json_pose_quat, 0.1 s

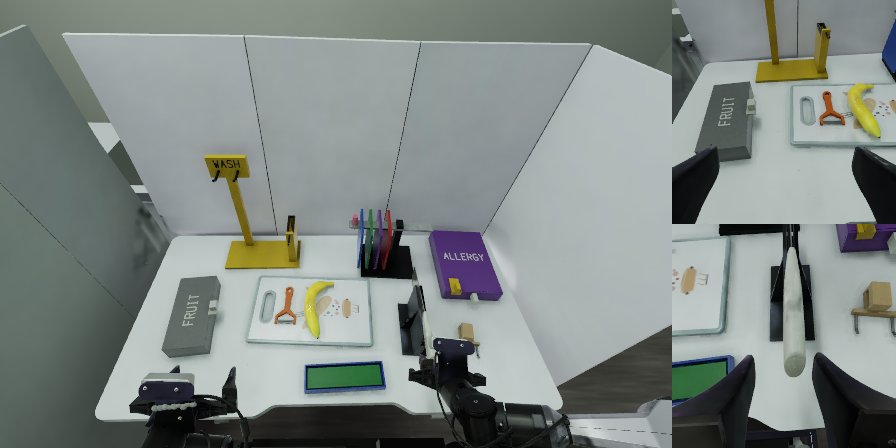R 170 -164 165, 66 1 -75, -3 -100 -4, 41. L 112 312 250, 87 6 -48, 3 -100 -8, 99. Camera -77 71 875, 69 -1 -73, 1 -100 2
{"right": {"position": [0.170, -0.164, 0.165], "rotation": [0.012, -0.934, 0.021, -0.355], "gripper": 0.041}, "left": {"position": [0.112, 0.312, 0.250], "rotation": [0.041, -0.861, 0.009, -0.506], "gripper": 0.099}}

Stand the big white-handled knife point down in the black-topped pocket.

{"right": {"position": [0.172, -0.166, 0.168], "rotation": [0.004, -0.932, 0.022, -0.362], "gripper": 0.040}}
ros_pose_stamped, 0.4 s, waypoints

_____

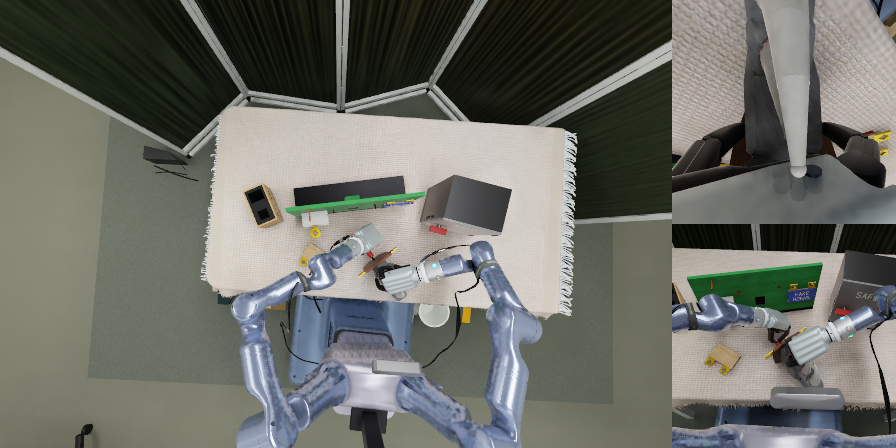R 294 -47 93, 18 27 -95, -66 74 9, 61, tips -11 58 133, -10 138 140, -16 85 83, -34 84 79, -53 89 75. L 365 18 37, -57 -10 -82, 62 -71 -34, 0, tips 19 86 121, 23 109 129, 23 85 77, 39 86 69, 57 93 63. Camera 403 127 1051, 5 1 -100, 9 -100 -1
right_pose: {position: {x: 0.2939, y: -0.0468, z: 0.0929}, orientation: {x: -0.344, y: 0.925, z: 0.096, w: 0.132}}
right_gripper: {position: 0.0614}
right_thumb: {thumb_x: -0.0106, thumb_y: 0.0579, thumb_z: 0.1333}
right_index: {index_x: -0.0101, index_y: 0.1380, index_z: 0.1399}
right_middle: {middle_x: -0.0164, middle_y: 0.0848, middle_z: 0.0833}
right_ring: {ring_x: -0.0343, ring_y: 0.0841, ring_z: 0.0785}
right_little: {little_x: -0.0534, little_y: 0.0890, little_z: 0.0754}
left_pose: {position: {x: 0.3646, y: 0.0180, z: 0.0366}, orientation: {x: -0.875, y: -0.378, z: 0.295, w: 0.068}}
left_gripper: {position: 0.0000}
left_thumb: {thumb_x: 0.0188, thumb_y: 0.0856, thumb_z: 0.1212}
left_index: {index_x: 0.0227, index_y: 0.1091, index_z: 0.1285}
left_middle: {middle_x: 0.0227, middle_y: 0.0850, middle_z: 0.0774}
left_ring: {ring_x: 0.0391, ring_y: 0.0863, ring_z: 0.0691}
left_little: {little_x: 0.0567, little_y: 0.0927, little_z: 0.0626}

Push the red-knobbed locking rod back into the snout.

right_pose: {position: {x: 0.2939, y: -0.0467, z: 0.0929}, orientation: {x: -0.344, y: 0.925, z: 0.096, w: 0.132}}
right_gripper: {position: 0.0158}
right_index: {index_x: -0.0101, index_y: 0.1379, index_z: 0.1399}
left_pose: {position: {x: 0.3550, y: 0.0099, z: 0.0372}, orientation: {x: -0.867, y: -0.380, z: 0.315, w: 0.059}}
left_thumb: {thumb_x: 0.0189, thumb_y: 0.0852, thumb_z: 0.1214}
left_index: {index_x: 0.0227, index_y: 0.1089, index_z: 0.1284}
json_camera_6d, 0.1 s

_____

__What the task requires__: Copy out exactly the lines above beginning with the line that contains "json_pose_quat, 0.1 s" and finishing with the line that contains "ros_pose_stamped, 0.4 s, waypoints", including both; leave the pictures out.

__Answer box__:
json_pose_quat, 0.1 s

R 170 -164 165, 66 1 -75, -3 -100 -4, 41. L 112 312 250, 87 6 -48, 3 -100 -8, 99. Camera -77 71 875, 69 -1 -73, 1 -100 2
{"right": {"position": [0.170, -0.164, 0.165], "rotation": [0.012, -0.934, 0.021, -0.355], "gripper": 0.041}, "left": {"position": [0.112, 0.312, 0.250], "rotation": [0.041, -0.861, 0.009, -0.506], "gripper": 0.099}}

Stand the big white-handled knife point down in the black-topped pocket.

{"right": {"position": [0.172, -0.166, 0.168], "rotation": [0.004, -0.932, 0.022, -0.362], "gripper": 0.040}}
ros_pose_stamped, 0.4 s, waypoints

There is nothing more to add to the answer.